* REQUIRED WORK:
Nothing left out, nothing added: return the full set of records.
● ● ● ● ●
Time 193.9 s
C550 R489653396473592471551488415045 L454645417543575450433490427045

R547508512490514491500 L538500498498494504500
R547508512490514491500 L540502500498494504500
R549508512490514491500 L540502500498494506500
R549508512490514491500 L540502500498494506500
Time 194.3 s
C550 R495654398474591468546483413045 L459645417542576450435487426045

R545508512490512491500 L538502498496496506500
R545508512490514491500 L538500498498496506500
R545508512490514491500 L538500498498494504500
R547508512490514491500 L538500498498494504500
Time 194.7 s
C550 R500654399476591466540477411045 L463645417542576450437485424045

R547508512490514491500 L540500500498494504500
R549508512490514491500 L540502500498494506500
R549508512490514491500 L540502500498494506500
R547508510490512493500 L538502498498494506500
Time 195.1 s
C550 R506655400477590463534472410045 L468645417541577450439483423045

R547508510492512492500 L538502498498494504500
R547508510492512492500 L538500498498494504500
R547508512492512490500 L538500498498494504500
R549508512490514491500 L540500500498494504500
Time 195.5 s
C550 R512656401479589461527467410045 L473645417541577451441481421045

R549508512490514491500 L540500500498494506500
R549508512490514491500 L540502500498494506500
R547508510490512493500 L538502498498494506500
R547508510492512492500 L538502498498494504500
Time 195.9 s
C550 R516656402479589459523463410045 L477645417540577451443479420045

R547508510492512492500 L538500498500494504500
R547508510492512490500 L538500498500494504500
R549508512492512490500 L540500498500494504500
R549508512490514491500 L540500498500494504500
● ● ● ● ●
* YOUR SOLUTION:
Time 193.9 s
C550 R489653396473592471551488415045 L454645417543575450433490427045

R547508512490514491500 L538500498498494504500
R547508512490514491500 L540502500498494504500
R549508512490514491500 L540502500498494506500
R549508512490514491500 L540502500498494506500
Time 194.3 s
C550 R495654398474591468546483413045 L459645417542576450435487426045

R545508512490512491500 L538502498496496506500
R545508512490514491500 L538500498498496506500
R545508512490514491500 L538500498498494504500
R547508512490514491500 L538500498498494504500
Time 194.7 s
C550 R500654399476591466540477411045 L463645417542576450437485424045

R547508512490514491500 L540500500498494504500
R549508512490514491500 L540502500498494506500
R549508512490514491500 L540502500498494506500
R547508510490512493500 L538502498498494506500
Time 195.1 s
C550 R506655400477590463534472410045 L468645417541577450439483423045

R547508510492512492500 L538502498498494504500
R547508510492512492500 L538500498498494504500
R547508512492512490500 L538500498498494504500
R549508512490514491500 L540500500498494504500
Time 195.5 s
C550 R512656401479589461527467410045 L473645417541577451441481421045

R549508512490514491500 L540500500498494506500
R549508512490514491500 L540502500498494506500
R547508510490512493500 L538502498498494506500
R547508510492512492500 L538502498498494504500
Time 195.9 s
C550 R516656402479589459523463410045 L477645417540577451443479420045

R547508510492512492500 L538500498500494504500
R547508510492512490500 L538500498500494504500
R549508512492512490500 L540500498500494504500
R549508512490514491500 L540500498500494504500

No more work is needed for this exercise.